Thos. S. Lawson, Atty. Gen., and Wm. N. McQueen, Asst. Atty. Gen., for the State.
The showing of witness Ogletree was inadmissible, as the statement by Chandler was pure hearsay. Wesson v. State, 238 Ala. 399, 191 So. 249. The several counts of the indictment do not charge separate and distinct offenses, but charge the same offense. Hence, the general verdict of guilty returned by the jury was sufficient. Charge 1, refused to defendant, omits the elements of aiding and abetting and submits to the jury the burden of determining what constitutes those elements. It was properly refused. Wheatley v. State, 144 Ala. 68, 39 So. 1014. There was no positive evidence as to just how deceased met his death. The corpus delicti was proven, and the state of the evidence was such as to warrant the conclusion of the jury that deceased met his death by one of several means. The trial court was, therefore, justified in refusing to give the several affirmative charges requested by the defendant. Sanders v. State, 202 Ala. 37, 79 So. 375.
The defendant was indicted for the murder of Irvin Whitaker, the indictment containing six counts, the averments of the means by which the offense was committed varying in the several counts, and in some of them it is averred such means were to the grand jury unknown. This form of pleading is authorized by the statute. Code 1923, § 4539. The means by which the offense was committed is not a constituent element of the offense of murder, though the averments as to the means used are material averments, and must be proved, unless they are averred to be unknown. Code 1923, § 4539; Gaines v. State, 146 Ala. 16, 41 So. 865; Huckabee v. State, 159 Ala. 45, 48 So. 796.
The several counts followed the form prescribed by the statute, Code 1923, § 4556, Form 76. It was physically impossible for the defendant to kill Whitaker more than once, therefore the indictment charged but a single offense, and the appellant's insistence that he was entitled to a separate verdict as to each count of the indictment is without merit.

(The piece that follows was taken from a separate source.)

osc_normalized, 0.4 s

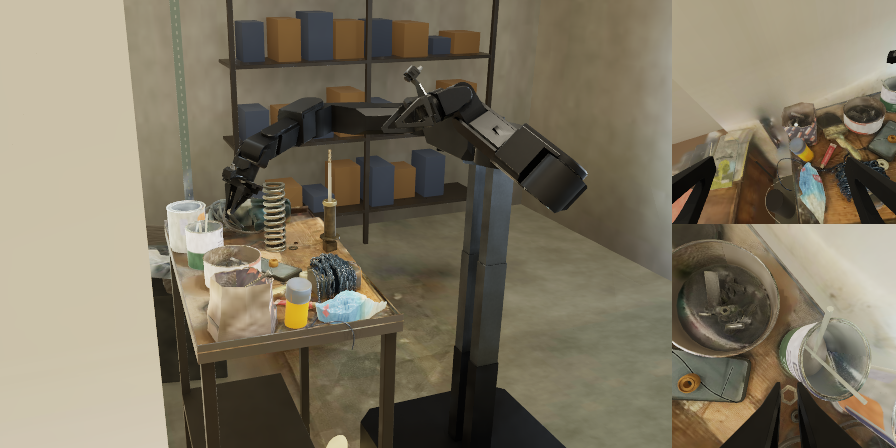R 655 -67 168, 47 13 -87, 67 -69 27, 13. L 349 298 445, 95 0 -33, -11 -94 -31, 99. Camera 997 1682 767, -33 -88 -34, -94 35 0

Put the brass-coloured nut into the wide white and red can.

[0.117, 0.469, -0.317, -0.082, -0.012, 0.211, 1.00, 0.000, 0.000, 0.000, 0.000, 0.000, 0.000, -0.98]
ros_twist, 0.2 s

The contention of appellant that the jurors were not properly examined by the court as to their qualifications to serve as jurors in the defendant's case is also without merit. The bill of exceptions recites that "They were examined by the Court as to their competency as jurors to try this case and as to their general competency as jurors."
It was permissible to allow the witness, John Kirkland, though not an expert, who saw and observed the building before and after the fire, and the body of the deceased and its condition after the murder, to describe the facts according to the effect made on his mind, and state his opinion as to the condition of the deceased's head derived from his observation. Mayberry v. State, 107 Ala. 64, 18 So. 219; White v. State, 237 Ala. 610, 613, 188 So. 388; McPherson v. Martin, 234 Ala. 244, 174 So. 791.
The court did not err to reverse in allowing the witness to testify that he found a cap near the scene of the murder, and that he had seen Hubert Chandler wearing a cap of the same appearance. This testimony was connected up and made pertinent by the subsequent testimony going to show that said Chandler was an accomplice of the defendant in the murder.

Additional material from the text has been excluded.